Computers are becoming more powerful at an accelerating rate, but will they
ever become conscious?
In Are We Spiritual Machines? critics of strong artificial intelligence (the view that computers will go fully conscious) square off with one of A.I.s leading proponents, Ray Kurzweil. Kurzweil says that nonbiological intelligence will soon become indistinguishable from conscious entities such as humans. He explains how we will "reverse engineer" our software (our minds) and "upgrade" our hardware (our bodies) to indefinitely extend human life -- before the dawn of the 22nd century.
Kurzweil argues that accelerating growth of computer power will result in machine intelligence exceeding human intelligence early in this century. Nanobots will scan and enable the reverse engineering of our brains, provide 3D immersive virtual realities, and free the human mind from its severe physical limitations as the next step in evolution. Ultimately, humankind will "merge with its computational technology."

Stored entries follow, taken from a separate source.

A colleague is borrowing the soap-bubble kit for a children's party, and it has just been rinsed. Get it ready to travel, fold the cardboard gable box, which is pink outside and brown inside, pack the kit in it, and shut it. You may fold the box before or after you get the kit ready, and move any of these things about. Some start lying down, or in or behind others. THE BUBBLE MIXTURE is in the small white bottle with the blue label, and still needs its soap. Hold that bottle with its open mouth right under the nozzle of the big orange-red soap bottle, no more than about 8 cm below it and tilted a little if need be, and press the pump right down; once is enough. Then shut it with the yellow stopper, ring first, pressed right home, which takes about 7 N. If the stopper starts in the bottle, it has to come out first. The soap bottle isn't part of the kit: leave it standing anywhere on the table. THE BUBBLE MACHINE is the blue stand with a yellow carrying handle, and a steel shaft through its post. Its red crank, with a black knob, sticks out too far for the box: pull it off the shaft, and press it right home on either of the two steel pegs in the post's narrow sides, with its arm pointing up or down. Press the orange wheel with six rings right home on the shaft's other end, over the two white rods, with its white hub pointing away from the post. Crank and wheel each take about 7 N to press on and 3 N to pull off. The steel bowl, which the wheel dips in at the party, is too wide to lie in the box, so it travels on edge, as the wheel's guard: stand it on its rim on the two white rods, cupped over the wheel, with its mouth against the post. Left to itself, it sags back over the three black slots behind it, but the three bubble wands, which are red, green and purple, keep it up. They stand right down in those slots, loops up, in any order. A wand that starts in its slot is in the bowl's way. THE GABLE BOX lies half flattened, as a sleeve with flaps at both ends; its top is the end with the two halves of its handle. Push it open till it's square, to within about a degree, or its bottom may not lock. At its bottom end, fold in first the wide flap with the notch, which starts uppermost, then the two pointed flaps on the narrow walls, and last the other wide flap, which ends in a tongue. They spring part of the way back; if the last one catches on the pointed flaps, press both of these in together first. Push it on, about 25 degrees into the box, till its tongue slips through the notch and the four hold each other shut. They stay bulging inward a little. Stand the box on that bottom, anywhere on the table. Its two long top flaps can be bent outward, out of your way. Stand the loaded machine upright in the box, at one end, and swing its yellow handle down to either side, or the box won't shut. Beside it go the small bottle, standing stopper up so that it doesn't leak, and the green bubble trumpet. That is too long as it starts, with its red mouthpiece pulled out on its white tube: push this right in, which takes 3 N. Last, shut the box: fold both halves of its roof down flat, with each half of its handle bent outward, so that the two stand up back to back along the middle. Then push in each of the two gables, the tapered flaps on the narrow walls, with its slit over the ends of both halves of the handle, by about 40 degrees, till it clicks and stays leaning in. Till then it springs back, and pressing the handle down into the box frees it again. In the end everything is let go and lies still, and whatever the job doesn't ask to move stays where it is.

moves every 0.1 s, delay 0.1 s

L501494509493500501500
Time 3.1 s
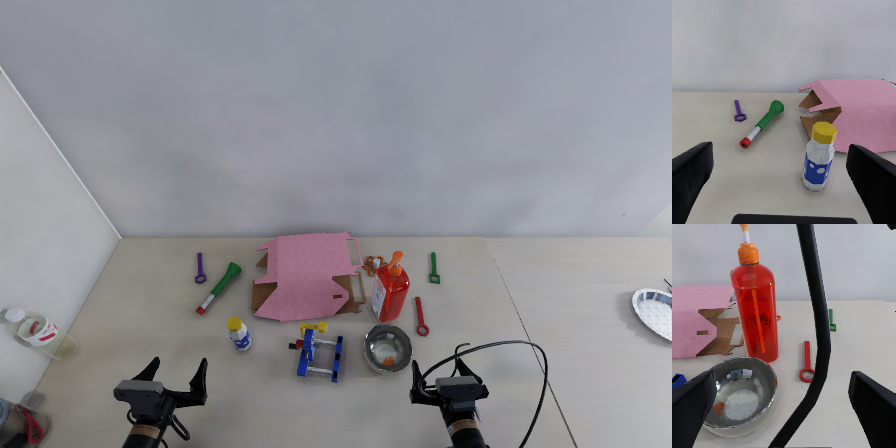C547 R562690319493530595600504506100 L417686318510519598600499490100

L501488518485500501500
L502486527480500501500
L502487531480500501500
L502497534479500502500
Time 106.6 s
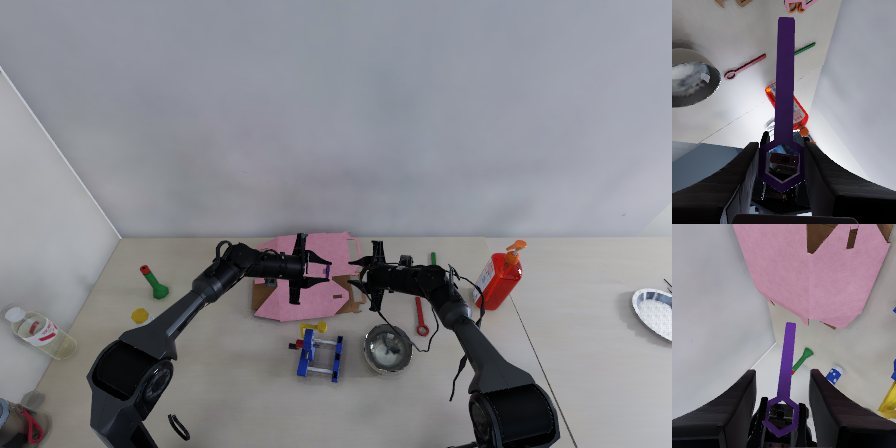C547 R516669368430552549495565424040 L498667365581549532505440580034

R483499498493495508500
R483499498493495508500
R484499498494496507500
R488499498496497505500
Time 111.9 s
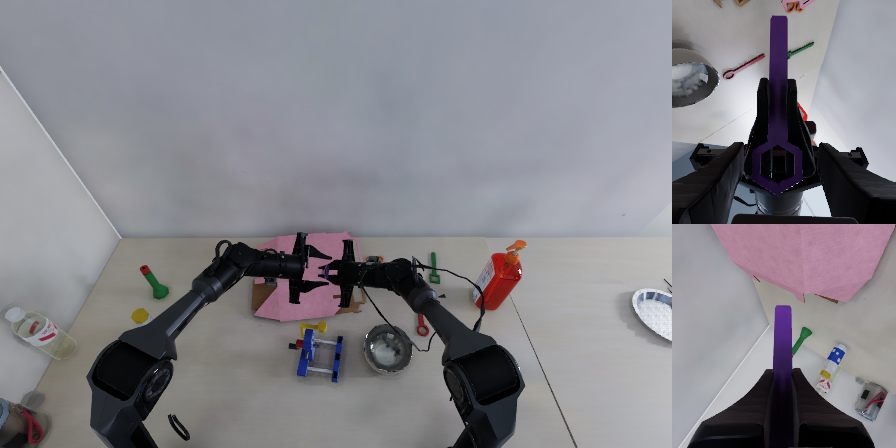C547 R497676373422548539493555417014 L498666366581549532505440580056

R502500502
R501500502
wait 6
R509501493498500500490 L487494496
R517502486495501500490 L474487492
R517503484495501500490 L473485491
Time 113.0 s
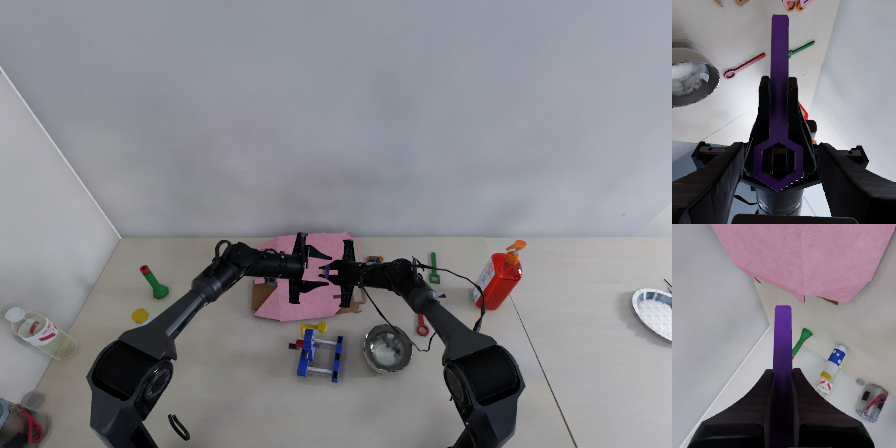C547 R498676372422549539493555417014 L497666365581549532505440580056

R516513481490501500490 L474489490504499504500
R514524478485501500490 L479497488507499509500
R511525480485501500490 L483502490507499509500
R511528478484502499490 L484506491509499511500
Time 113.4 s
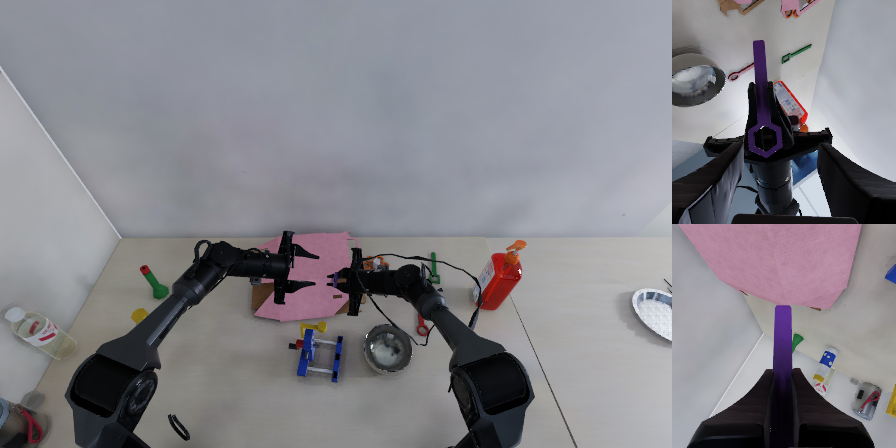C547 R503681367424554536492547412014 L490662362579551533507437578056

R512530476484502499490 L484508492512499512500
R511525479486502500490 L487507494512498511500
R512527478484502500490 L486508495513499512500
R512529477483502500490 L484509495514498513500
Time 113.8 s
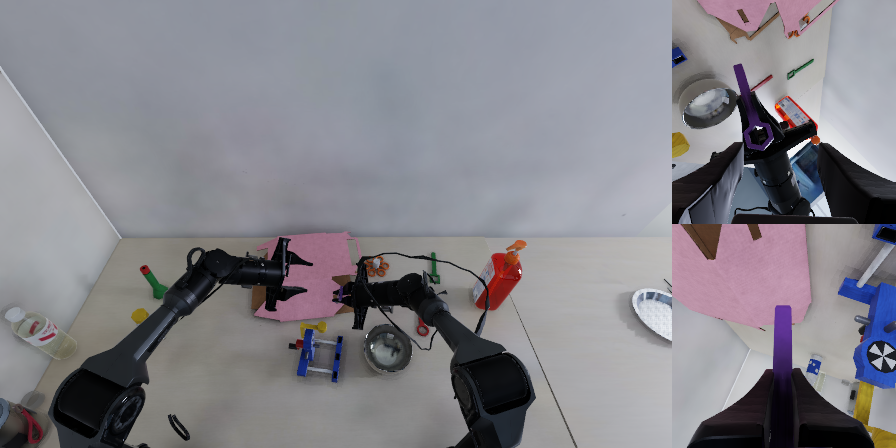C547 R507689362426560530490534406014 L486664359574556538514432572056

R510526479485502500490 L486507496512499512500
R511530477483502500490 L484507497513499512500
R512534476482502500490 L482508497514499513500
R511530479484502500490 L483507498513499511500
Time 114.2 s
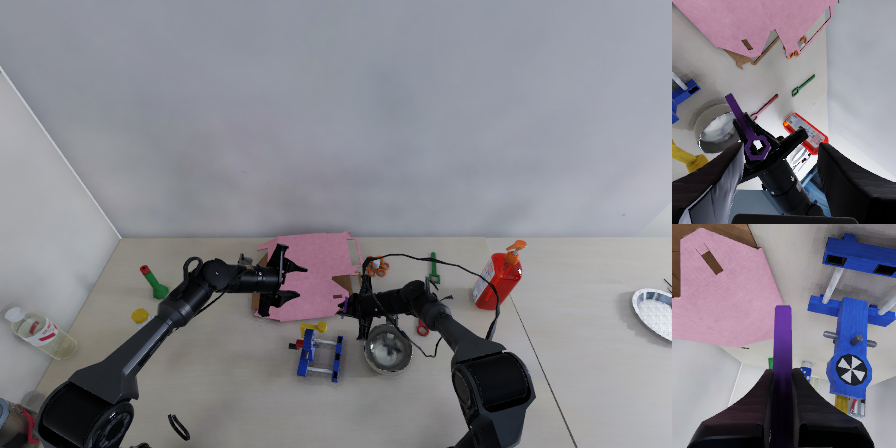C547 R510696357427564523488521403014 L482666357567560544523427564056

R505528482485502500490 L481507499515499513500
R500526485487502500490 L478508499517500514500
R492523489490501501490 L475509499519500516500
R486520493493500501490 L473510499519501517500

And what do Kurzweils critics say?
-Philosopher John Searle challenges Kurzweil's position with his famous "Chinese Room" argument.
-Biologist Michael Denton disagrees with the idea that machines are capable of having the vital characteristics of organisms and argues that Kurzweils materialism does not do justice to humans or intelligent agents.
-Philosopher and mathematician William Dembski argues that Kurzweils vision is an "impoverished view of spirituality because intelligence cannot be reduced to any sort of mechanism.
-Zoologist Thomas Ray questions the ability to create intelligent machines by copying human brains into computers.
-Kurzweil, in turn, offers counter-arguments to each of these positions.
"Although Artificial Intelligence may seem like an esoteric topic with little relevance to anything else, in fact, many of the most important questions we face from technology to theology converge on this single subject," say leading futurist George Gilder and Discovery Institute Senior Fellow Jay Wesley Richards in the introduction.
Kurzweils predictions have sparked tremendous controversy, most notably Bill Joys (of Sun Microsystems) well known article in Wired Magazine (April 2000). Joy wrote that Kurzweils predictions of the future are a robotic dystopia.
Are We Spiritual Machines was born out of the controversial closing panel session titled "Spiritual Machines" at the Gilder-Forbes Telecosm '98 conference in Lake Tahoe in September 1998.